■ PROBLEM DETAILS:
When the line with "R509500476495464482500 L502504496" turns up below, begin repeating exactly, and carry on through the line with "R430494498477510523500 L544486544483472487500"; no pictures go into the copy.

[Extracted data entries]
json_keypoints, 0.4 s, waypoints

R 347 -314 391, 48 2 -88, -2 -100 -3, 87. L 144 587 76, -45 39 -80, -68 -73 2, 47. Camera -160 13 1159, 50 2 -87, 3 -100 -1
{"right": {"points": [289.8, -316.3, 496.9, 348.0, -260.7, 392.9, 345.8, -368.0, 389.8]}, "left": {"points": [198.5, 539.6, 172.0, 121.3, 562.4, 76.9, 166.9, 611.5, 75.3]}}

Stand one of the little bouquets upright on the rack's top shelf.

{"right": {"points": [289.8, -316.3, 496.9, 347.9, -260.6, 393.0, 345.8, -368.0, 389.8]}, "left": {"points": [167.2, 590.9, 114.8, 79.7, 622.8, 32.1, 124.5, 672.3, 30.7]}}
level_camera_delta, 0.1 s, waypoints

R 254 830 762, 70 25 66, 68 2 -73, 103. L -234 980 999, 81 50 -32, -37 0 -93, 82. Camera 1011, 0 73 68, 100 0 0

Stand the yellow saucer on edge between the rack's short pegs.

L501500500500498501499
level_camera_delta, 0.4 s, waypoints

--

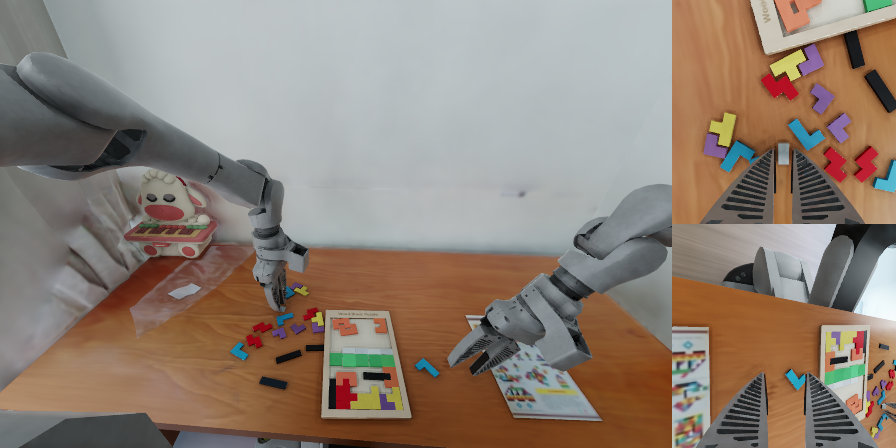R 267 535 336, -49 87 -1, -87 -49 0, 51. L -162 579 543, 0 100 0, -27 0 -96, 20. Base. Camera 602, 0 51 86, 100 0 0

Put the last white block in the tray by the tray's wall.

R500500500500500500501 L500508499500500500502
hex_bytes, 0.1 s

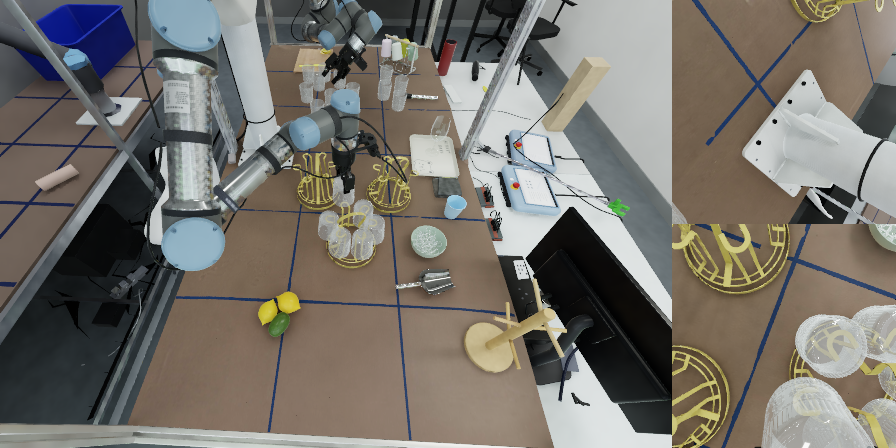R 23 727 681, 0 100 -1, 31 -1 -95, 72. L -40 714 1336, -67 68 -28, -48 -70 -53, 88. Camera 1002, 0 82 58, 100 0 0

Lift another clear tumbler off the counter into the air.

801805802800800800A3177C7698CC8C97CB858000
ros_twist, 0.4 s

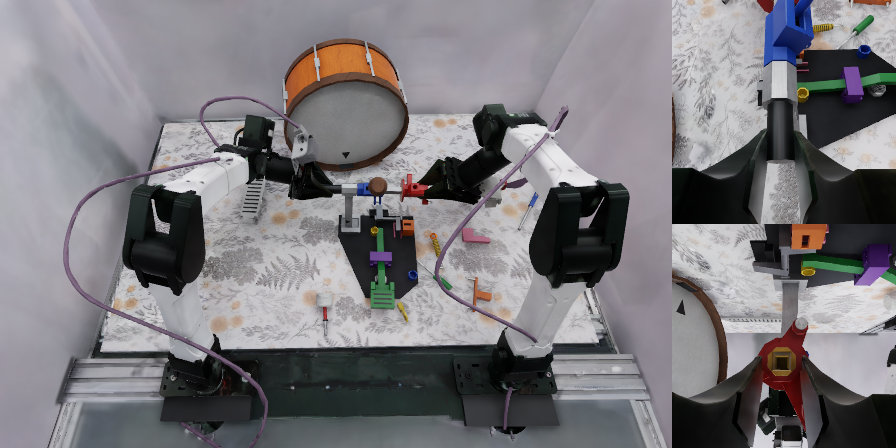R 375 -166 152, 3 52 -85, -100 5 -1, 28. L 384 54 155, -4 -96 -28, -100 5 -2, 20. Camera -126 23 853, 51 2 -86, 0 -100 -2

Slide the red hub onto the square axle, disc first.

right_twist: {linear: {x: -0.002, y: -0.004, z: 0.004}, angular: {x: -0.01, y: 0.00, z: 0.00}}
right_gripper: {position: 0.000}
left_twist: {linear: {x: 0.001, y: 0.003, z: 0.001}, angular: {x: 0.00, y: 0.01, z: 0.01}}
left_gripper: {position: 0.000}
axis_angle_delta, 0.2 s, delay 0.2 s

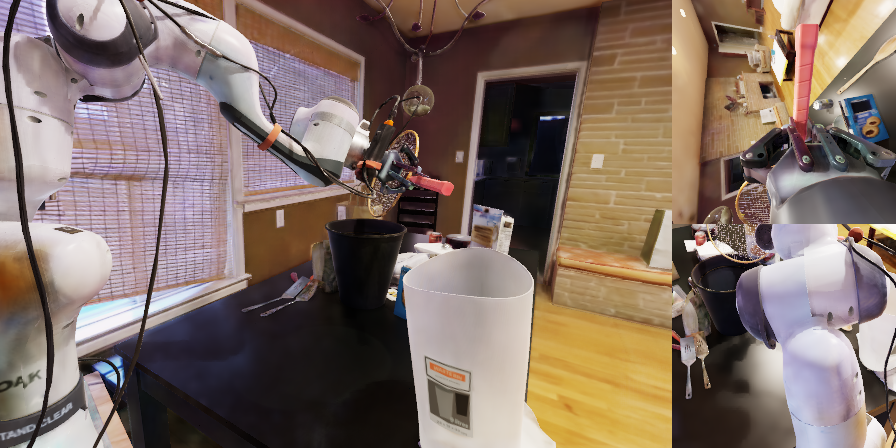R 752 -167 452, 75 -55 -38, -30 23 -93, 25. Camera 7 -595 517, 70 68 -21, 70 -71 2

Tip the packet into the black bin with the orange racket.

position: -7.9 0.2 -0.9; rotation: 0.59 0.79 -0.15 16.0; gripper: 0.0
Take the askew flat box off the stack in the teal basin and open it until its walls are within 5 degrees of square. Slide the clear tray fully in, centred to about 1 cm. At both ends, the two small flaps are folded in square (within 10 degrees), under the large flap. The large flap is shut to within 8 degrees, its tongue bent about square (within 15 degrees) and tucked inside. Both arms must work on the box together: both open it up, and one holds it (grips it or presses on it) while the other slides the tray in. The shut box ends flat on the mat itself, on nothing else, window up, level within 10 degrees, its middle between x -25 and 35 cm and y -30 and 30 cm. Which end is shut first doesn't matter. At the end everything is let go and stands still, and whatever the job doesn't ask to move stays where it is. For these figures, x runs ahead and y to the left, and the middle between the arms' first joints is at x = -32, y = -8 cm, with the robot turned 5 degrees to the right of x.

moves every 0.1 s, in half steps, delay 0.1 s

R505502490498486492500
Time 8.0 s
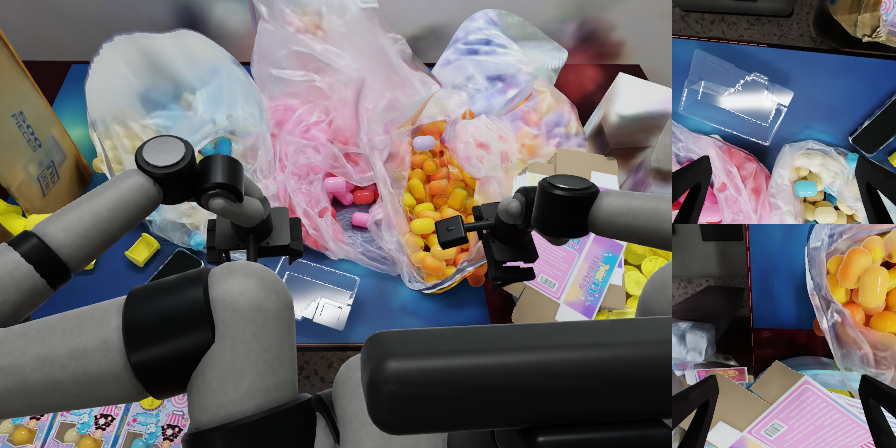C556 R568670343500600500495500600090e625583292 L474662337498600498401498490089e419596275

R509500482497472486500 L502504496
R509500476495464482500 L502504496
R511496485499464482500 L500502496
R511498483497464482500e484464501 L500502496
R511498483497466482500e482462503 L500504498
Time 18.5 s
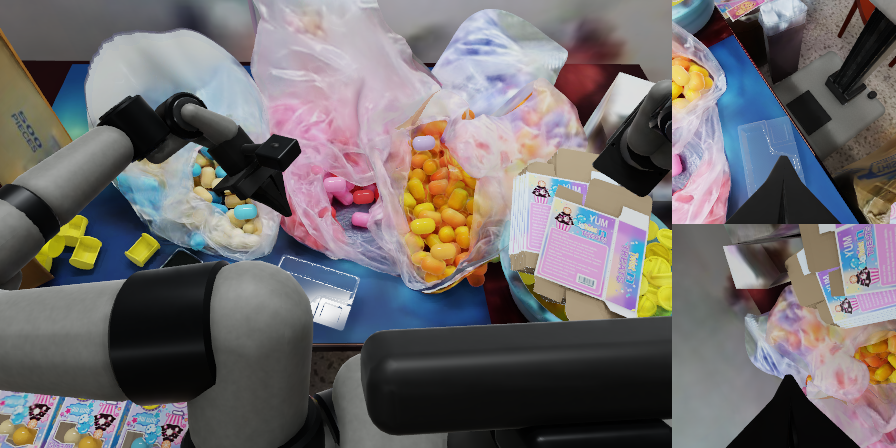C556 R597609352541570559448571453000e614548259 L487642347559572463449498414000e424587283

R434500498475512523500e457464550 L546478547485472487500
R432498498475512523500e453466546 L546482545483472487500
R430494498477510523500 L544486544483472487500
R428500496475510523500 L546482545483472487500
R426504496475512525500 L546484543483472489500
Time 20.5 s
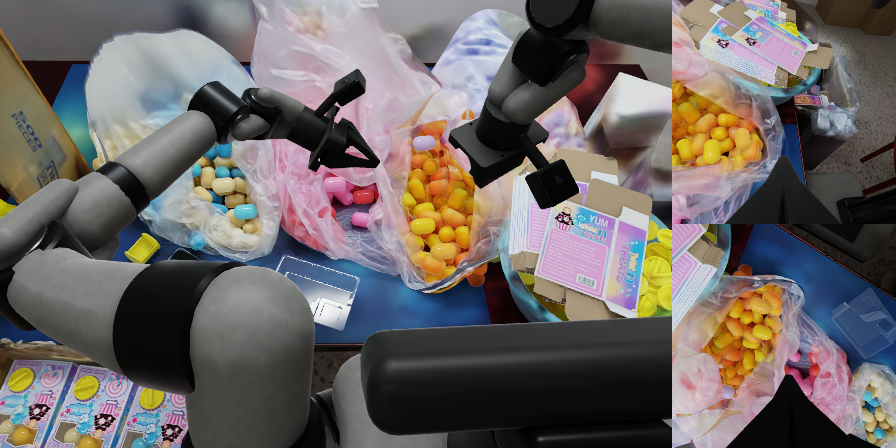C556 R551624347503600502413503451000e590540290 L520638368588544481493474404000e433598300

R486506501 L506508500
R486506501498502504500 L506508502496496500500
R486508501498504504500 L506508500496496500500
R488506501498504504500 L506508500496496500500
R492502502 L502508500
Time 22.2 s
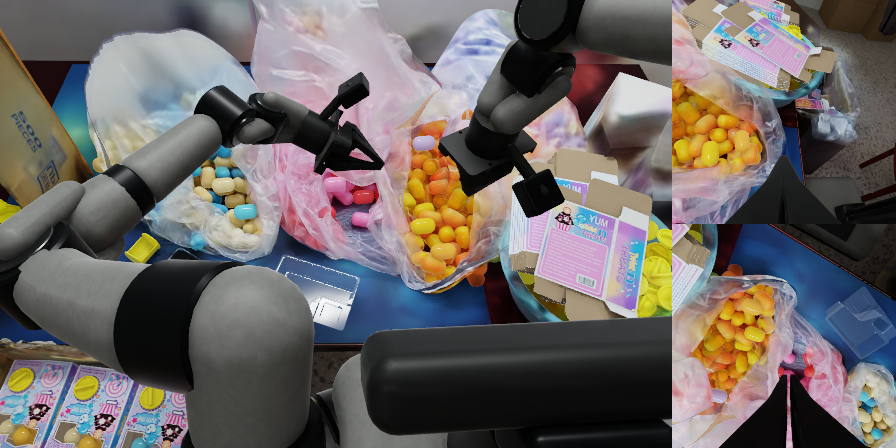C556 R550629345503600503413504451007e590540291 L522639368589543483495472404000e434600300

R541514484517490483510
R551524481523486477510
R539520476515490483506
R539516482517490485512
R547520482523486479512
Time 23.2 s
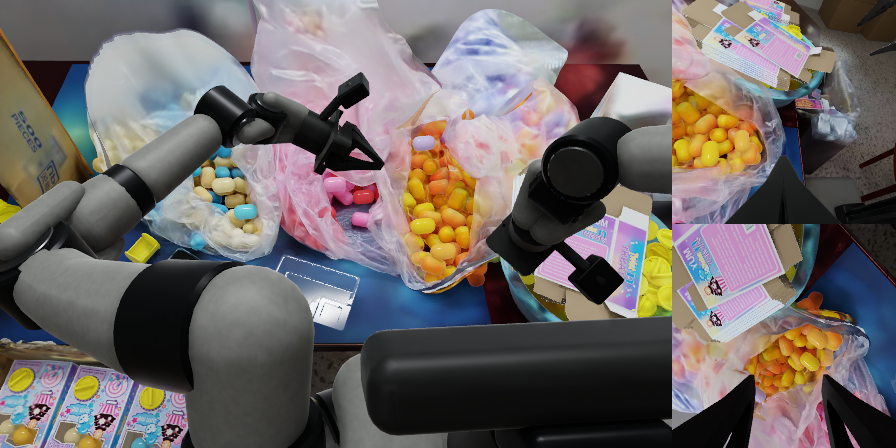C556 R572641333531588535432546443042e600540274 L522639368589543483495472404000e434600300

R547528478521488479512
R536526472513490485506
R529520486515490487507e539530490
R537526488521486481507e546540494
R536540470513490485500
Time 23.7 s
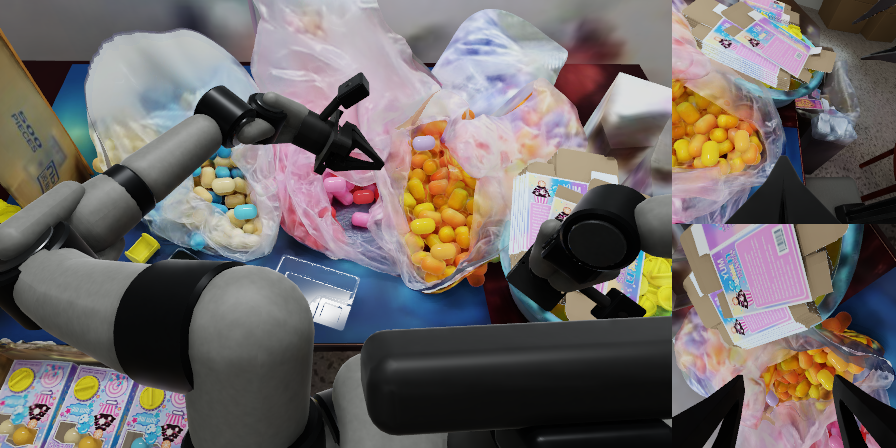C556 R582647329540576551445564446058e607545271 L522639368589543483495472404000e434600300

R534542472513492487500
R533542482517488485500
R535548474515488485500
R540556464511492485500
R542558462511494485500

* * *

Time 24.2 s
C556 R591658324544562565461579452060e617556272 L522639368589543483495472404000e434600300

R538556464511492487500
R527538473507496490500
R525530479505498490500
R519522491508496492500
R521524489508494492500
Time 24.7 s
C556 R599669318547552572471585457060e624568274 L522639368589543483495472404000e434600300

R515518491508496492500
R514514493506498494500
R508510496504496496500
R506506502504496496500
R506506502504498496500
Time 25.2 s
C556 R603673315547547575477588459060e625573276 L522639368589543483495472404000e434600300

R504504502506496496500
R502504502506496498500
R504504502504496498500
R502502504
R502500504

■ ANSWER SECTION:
R509500476495464482500 L502504496
R511496485499464482500 L500502496
R511498483497464482500e484464501 L500502496
R511498483497466482500e482462503 L500504498
Time 18.5 s
C556 R597609352541570559448571453000e614548259 L487642347559572463449498414000e424587283

R434500498475512523500e457464550 L546478547485472487500
R432498498475512523500e453466546 L546482545483472487500
R430494498477510523500 L544486544483472487500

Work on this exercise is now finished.